On her next visit, she began researching proper, working her way through a set of police reports to the Serjeant-at-Arms in the House of Commons on suffragette activity:
Four boxes are waiting for me. I take a deep breath, sit down and open it up carefully. As I start reading through the hand written and typed letters, I’m immediately drawn back in time - the feeling that I’m seeing the actual reports in the place where the events happened is pretty powerful.
The reports helped her reach another conclusion that informed 'New Dawn'; that the artwork had to be inclusive, and not just depict suffragette leaders or specific individuals.
I come across a particular report of the arrest of several women. What strikes me is their varied ages and how many different parts of the country they have travelled from. Once again I made a mental note that I must find a way to represent all women.
Mary became a regular visitor to the Archives. She did a lot of research counting all the women's suffrage petitions laid before Parliament between 1866 and 1918, and the numbers of signatures. At first she thought she could record more details about them, but found there were too many.
I’m in the archives, in the midst of the late 1880s and the numbers of petitions are snowballing. My original way of documenting the petitions is unravelling. Damn!
She had no previous experience with archives or archival research, and found it fascinating to work in the Parliamentary Archives search room:
This morning I work in the archives – it’s full today and we all sit silently side by side working away at our own projects. I seem to have the biggest trolley of books to go through, it means nothing, but it makes me feel valid being here… I’m curious to know my fellow researchers’ projects; are they political, academic, or studying old property boundaries? I will never know….
After a number of visits, Mary finally got to the end of her count:
Coming towards the final years leading up to 1918, the entries for all petitions drop off massively – a sense through the pages that the country was dealing with war... I feel sad that I won’t be visiting these books again. I’m just getting to understand how much more they are saying through the disrupted rhythms of entries, tucked away supplements and the rise and fall in petition numbers that had been steady for decades. …. So, a quick tot up total number of petitions from 1866 to 1918 to gain the vote: 16,433 with a total of 3,609,162 signatures!
This convinced her that the artwork had to be large in scale to represent so many people. Unveiled on 7th June 2016, the 150th anniversary of the first mass women's suffrage petition, 'New Dawn' is 3.4 metres in diameter. It sits in a large arch above St Stephen's, the entrance used by suffrage campaigners 100 years ago, a rising sun raising the Portcullis to women.

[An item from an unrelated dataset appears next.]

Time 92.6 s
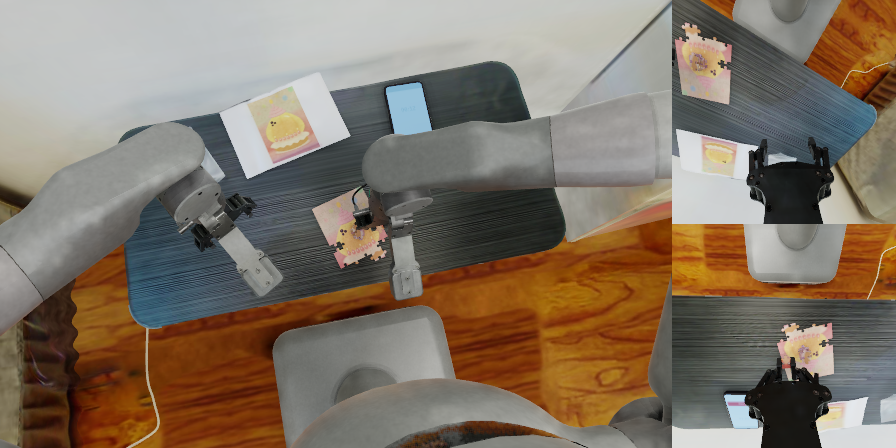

Mary Branson was appointed Artist-in-Residence to Women's Suffrage by the Speaker's Advisory Committee on Works of Art. As well as researching in the Parliamentary Archives and elsewhere, she spent her six months exploring the Palace of Westminster and talking to lots of people, including MPs, peers, staff, and suffrage historians.
Read more of Mary's residency diary at https://newdawnartwork.com , including all about her visits to the Parliamentary Archives.
Find out more about 'New Dawn', its influences, construction and installation, on the UK Parliament Heritage Collections website.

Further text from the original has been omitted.